Once you have selected some search keywords, places to search in, inclusion and exclusion criteria and Boolean operators to connect them, you need to prepare for managing your finds. Below is a search record table that you can copy to help keep track of your searches.

Note that you may not use exactly the same search terms in each database. In the third column from the right, record the total number of abstracts that you found. You then need to read through the abstracts to decide, on the basis of your inclusion and exclusion criteria, which will stay and which will go.

Some search engines and index databases will let you set some of your exclusion criteria up, usually in their advanced search screen. This means that you can search within certain dates, or only return abstracts where English is the language used, for example.

Search record

Review topic:

Name of database Date of search Search terms Number of abstracts found Number included Number excluded

Below is an example of a completed search record from a social work student's dissertation. This is used with the kind permission of Becki Scotter who completed a social work qualification at the University of York in 2009 (with thanks to Ian Shaw for providing the example). Notice that Becki has altered the base template to provide space for the duplication of 'hits' that you find when searching many databases, and that she redid her search of some of the sources three months after her initial investigation, using a different range of keywords.

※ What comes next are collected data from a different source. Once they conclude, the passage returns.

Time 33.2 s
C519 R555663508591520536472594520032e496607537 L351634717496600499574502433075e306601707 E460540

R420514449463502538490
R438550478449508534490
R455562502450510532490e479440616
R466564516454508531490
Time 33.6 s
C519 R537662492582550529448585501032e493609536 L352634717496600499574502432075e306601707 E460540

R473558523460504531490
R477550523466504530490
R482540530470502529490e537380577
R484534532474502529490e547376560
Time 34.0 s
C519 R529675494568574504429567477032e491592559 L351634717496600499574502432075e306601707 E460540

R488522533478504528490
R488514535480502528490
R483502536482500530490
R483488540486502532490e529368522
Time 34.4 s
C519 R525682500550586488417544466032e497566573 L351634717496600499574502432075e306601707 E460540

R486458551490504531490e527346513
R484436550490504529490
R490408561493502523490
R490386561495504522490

Date Database searched Keywords used A Hits B Hits C Hits D Hits
10/11/08 1.e-prints soton (University of Southampton) Search for key informant Interview publications. Traveller AND Education 23 10 3 2
9/01/09 1.Informa-World(Through Metalib gateway) Traveller Education 17 6 1 2
9/01/09 1.ASSIA
2.ESSCO
3.ISI
4.PsycInfo
5.Social Care Online
6.Social services abstracts
Traveller Education AND Social policy AND Social work 21
20
3
14
18
14
10
8
0
2
5
2
3
2
0
2
3
0
2
2
0
1
1
1
11/03/09 1.CSA Illuminata (Through ASSIA ) Travellers AND Education AND Social work 55 14 3 4
31/03/09 1.ASSIA
2.ISI
3.PsycInfo
4.CSA Illuminata
5.ZETOC
Social work AND Settled traveller AND Social services 2
1
2
14
2
1
1
1
6
2
0
1
1
5
2
1
0
0
1
0
Totals 10 databases used (UK and non-UK) 206 68 26 17

A.'Hits' = Number of journals identified on individual databases within the search criteria.
B. 'Relevant' = Journals identified through reading the abstracts as potentially relevant to the scoping study.
C. 'Duplicated' = Journals replicated within that search or other previously conducted searches.
D. 'Used' = Journals that are newly-sourced in that search and are not duplicated from used journals in previous searches.

Activity:

Time to combine all the skills that you have learned so far.

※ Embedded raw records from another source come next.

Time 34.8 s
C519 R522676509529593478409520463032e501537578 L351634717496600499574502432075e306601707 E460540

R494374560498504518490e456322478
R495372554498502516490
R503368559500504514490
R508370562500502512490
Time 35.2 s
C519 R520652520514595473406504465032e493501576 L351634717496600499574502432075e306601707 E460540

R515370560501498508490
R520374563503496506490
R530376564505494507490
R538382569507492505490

  • Create a search record table using the headings in either of the tables shown here.
  • Using the keywords that you have chosen, search a range of databases and other sources.
  • Make sure that you write down where you searched, when you searched and which keywords/operators you used. It is worth also recording any exclusion parameters you were able to set, such as the date of publication.
  • Save any abstracts that look useful and record the total number of potential finds that you have saved on your table against each database or search engine entry.
  • Now you need to read through the abstracts with your inclusion and exclusion criteria in mind, and exclude all that do not fit in with your focus. This can be hard when a paper looks particularly interesting, so put those in a separate file for future work.
  • Record the numbers that you have been able to include. It is worth checking how many are duplicates across different databases, otherwise you end up with a misleading final figure for the number of papers, books or reports you intend to include.